As mentioned above, power consumption is a real problem. So is power density. We need to build larger and denser AI platforms to address emerging tasks and use cases. In many cases, connecting them electrically at the speeds and feeds demanded requires proximity, which leads to a power density problem. That limits our ability to add more AI components to a cluster and to scale further.
Optical is the only media that can address these points effectively.
Optical already connects racks together. In the next phase, optical will be deployed to connect assets within racks and then even inside system pods. Familiar protocols such as CXL will move to optical.
Here is something to illustrate the scale of AI platforms. Consider a current 25 Tbps Ethernet switch. Putting redundancy, radix, and topology aside for simplicity, this switch can accommodate roughly 500 servers connected at a typical 50 gigabits per second. But how many top-end GPUs using 3.6Tb/s (published as 900GB/s aggregated) connectivity to connect to peer GPUs in a cluster could the switch accommodate? Seven. So, the need for more bandwidth is obviously there. Copper switches will remain a thriving market and continue to advance, but optical will start to absorb high-end switching tasks.
The rise of PAM4 (Pulse Amplitude Modulation 4) and Coherent DSPs (Digital Signal Processors), which tightly focus the light inside optical cables for communication inside and between data centers, has also put the optical industry on a more predictable path of progress: optical is no longer an artisanal business like it was in its early days. 1.6T (200G lambda) optical modules, coming soon, will increase bandwidth while reducing component count, cost, and power, depending on the configuration and workload.
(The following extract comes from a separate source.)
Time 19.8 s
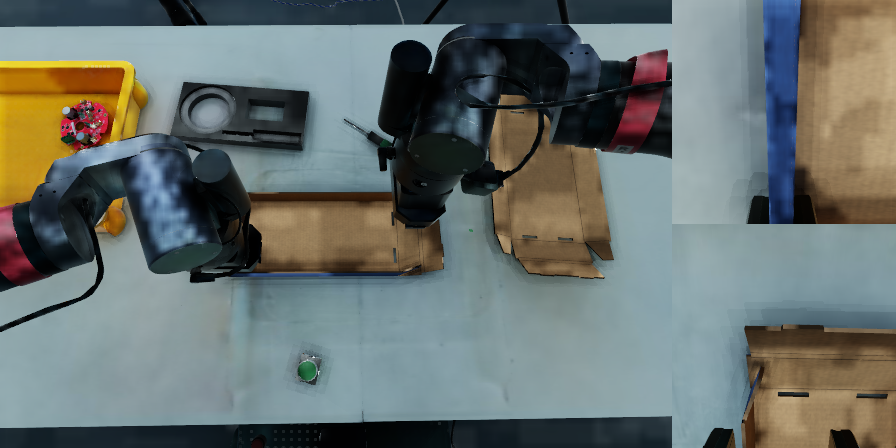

When and how optical technology gets integrated into chips remains a heated debate. Pluggable optical modules will remain the standard for general purpose workloads for the next several years for a host of reasons: steadily improving performance, an extensive ecosystem, customer choice, etc. Co-packaged solutions, however, may get deployed inside AI clusters at an earlier date. Reliability and performance for co-packaged optics still need to be proven, but the bandwidth, efficiency and power density gains potentially possible through co-packaged optics will encourage research, which in turn could lead to breakthroughs.
- AI training will be localized. Training a single model that knows everything and continues to get smarter all the time is questionable at scale.
A different approach may be to train a “generic” model in the cloud that has a generic capability, and then retrain it at the edge per the specifics of the area, the usage, the target audience, etc. Then, we can consider interconnecting all the optimized models between themselves to create this super-model that knows everything, just like the internet is composed of many websites. Potentially, this can be all transparent to the user.
An example from humans: a child picks up an ability to speak and interact with other humans right from day one. This is part of the human operating system that evolution has trained us with. Then, based on the surrounding local environment, the child “fine tunes” this inherit trained capability with the relevant language, knowledge, behavior, etc. Same human learning script can work with artificial machine learning, too.
Energy consumption and computing cycles would fall while consumer satisfaction would rise, getting better and more relevant responses.